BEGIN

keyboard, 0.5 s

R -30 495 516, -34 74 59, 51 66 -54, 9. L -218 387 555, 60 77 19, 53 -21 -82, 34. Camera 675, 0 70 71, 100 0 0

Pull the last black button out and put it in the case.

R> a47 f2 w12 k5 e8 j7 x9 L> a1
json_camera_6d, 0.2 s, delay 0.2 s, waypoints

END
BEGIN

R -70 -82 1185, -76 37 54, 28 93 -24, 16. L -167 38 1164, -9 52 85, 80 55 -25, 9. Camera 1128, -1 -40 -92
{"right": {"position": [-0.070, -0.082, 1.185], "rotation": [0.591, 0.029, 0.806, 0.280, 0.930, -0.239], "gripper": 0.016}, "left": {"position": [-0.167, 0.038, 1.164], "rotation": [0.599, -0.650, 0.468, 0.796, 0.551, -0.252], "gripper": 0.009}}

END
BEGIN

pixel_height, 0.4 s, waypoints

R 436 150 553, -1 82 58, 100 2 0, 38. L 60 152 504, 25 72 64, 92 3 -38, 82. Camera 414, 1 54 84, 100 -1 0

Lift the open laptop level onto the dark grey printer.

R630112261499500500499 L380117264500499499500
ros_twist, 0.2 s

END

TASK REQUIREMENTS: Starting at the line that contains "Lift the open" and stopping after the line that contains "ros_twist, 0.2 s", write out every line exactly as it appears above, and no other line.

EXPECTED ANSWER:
Lift the open laptop level onto the dark grey printer.

R630112261499500500499 L380117264500499499500
ros_twist, 0.2 s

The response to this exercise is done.